Fine tuning with tensorflow

After running fine tuning , but the accuracy became worse after training. I don’t know why.
My network is very simple, just one layer, the training set is mnist. After training, the weight didn’t change, but the bias changed significantly.

  1. this is the model

    inputs = Input((IMG_SIZEX, IMG_SIZEY))
    x = Flatten()(inputs)
    output = Dense(10, activation = ‘softmax’)(x)
    model = Model(inputs, output)
    optimizer = Adam(lr=0.001)
    loss_fn = tf.keras.losses.CategoricalCrossentropy(from_logits=False)
    model.compile(optimizer = optimizer,
    loss = loss_fn, metrics=[‘accuracy’])

2)The fine tuning code is below.

def training_helper(sim, generator):
g = sim.session.graph
sess = sim.session
with g.as_default():
x = sim.session.graph.get_tensor_by_name(“input_2:0”)
y = g.get_tensor_by_name(“dense_1/Softmax:0”)
#fc1_w = g.get_tensor_by_name(“/ReadVariableOp:0”)

    ce = g.get_tensor_by_name("loss/dense_1_loss/softmax_cross_entropy_with_logits/Reshape:0")
    # Using Adam optimizer
    train_step = tf.compat.v1.train.AdamOptimizer(1e-3, name="TempAdam").minimize(ce)
    graph_eval.initialize_uninitialized_vars(sess)
    # Input data for MNIST
    # Using 100 iterations and batch of size 100
    for j in range(10):
        for i in range(600):
            inputdata= x_train[i*100:i*100+100,:,:]
            outputdata = y_train[i*100:i*100+100]
            outputdata = tf.keras.utils.to_categorical(outputdata, 10)

            sess.run(train_step, feed_dict={x: inputdata, y:outputdata})

Thanks for the question @cvipdnn,

I think you will need to do some experiments with changing the learning rate. One rule of thumb - the starting learning rate for fine-tuning should be on the same order as the ending learning rate from training.

So, if you started at a 0.001 learning rate when training and then over time reduced that learning rate to say 0.00001. Then use that 0.00001 as a starting guideline for fine-tuning. Some intuition needs to be applied on top of this. To raise or lower this rate.

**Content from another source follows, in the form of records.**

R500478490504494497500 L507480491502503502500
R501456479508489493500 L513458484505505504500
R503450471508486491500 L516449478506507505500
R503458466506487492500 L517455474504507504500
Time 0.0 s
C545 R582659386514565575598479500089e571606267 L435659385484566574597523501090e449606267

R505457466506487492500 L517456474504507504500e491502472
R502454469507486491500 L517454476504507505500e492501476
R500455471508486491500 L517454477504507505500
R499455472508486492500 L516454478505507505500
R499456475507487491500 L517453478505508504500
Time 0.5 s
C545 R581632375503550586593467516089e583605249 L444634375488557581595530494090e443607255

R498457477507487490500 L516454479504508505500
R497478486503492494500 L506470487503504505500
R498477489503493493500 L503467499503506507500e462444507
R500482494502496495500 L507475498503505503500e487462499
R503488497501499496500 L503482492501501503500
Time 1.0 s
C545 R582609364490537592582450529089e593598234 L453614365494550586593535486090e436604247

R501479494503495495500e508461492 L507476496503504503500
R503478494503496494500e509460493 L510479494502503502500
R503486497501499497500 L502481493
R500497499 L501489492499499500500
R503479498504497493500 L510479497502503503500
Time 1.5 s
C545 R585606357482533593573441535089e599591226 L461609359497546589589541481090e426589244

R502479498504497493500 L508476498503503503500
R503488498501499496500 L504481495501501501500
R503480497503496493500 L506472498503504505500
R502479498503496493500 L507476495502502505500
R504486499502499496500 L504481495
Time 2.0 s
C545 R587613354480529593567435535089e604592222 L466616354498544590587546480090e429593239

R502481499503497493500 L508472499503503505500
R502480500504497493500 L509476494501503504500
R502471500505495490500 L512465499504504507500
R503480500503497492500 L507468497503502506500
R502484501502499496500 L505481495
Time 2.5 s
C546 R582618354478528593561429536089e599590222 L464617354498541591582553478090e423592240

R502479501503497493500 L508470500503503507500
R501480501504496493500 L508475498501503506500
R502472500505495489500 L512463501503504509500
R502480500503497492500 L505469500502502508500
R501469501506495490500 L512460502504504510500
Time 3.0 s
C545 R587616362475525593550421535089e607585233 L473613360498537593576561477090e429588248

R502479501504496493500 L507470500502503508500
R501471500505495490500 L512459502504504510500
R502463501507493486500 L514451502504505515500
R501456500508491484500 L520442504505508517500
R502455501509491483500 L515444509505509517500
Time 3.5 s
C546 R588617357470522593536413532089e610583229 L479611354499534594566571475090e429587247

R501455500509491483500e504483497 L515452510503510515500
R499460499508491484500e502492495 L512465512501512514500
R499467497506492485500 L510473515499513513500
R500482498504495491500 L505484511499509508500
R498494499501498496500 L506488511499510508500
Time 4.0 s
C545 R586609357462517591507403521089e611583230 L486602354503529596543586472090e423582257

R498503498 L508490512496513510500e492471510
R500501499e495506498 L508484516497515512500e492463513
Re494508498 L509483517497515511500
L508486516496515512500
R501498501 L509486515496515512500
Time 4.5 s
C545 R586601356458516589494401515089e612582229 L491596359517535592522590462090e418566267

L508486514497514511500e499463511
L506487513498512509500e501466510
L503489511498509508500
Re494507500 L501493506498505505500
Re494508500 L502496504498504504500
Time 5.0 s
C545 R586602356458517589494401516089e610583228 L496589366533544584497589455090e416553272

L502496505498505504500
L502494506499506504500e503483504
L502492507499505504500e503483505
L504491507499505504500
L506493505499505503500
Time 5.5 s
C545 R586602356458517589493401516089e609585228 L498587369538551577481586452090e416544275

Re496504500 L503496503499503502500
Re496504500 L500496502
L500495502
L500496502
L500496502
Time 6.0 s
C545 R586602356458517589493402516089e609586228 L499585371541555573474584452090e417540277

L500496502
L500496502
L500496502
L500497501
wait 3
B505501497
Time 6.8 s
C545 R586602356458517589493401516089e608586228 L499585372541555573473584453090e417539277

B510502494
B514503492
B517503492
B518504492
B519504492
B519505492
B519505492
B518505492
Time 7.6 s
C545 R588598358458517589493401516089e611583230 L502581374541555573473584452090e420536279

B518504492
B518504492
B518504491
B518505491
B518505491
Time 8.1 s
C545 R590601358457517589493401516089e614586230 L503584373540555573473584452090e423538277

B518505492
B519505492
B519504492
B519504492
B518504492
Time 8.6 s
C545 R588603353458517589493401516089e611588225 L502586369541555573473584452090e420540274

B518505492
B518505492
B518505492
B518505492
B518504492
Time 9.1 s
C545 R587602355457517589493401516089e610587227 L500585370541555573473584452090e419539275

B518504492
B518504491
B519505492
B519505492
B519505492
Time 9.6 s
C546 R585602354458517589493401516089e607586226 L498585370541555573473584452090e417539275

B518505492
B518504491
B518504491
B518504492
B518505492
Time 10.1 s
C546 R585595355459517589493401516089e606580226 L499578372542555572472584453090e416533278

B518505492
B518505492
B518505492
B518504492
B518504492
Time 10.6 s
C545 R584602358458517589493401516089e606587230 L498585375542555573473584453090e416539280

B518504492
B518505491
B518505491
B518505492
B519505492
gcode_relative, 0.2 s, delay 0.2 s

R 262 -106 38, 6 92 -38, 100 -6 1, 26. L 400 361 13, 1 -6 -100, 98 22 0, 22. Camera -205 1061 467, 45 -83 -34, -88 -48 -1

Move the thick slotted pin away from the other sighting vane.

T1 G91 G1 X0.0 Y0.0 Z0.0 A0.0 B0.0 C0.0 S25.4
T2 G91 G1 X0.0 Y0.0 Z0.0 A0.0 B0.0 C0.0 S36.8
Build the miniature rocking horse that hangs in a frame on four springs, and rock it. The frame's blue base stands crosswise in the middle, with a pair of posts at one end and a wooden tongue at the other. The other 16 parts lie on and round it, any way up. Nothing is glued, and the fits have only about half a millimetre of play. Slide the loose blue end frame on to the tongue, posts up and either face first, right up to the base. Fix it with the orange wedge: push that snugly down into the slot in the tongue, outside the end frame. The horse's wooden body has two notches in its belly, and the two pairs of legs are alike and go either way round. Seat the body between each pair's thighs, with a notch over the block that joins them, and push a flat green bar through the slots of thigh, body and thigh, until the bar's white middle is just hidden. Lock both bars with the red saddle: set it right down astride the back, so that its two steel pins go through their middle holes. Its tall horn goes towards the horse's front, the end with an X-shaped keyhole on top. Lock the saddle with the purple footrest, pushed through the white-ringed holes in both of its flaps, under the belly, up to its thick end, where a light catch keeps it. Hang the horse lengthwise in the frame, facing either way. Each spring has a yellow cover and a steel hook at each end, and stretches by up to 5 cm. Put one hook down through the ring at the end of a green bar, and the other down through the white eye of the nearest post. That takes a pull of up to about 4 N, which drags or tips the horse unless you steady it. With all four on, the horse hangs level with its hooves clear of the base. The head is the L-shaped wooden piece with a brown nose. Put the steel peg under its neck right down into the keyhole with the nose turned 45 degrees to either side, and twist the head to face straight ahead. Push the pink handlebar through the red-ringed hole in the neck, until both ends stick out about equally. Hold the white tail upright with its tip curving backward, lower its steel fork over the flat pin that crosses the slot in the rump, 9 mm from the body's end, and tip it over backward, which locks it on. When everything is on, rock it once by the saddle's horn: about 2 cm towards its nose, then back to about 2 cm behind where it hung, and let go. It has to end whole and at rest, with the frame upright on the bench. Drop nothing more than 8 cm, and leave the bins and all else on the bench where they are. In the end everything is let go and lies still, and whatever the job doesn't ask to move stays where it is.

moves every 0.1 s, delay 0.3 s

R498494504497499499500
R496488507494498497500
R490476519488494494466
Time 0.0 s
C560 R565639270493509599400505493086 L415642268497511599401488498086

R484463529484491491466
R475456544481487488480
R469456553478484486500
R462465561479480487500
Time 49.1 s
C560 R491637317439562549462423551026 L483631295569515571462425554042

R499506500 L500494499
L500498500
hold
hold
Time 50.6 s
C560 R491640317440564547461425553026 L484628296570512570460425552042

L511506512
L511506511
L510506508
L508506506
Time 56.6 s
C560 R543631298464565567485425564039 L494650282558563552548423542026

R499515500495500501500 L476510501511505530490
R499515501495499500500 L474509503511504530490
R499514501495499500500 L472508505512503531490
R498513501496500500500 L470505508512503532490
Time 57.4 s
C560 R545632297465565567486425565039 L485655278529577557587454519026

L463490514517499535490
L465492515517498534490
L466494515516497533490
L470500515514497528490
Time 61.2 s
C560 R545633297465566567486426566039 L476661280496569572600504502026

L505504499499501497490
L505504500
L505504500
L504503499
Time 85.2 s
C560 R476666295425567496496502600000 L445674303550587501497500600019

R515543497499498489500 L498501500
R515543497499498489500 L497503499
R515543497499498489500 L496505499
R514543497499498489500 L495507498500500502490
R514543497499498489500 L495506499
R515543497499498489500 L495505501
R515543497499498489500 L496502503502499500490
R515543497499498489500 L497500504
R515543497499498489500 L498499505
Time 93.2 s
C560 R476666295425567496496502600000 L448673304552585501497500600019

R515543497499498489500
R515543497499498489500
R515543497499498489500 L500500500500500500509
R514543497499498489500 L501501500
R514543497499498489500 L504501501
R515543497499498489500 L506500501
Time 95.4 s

With too high a learning rate during fine-tuning we have seen models have difficulty converging.

Thanks. I refer to the sample code under nightlyTest/tensorflow and rewrote the code. It worked well. Three suggestions:

  1. In document, tell the user these sample code.
    2)Tensorflow 1.x is not easy to use, tensorflow 2.x will be much helpful.
  2. so far, only supports down to 4 bits, how about 2 bits.

Thanks.

Thanks @cvipdnn

For #1 - can you please fix the docs and create a pull request?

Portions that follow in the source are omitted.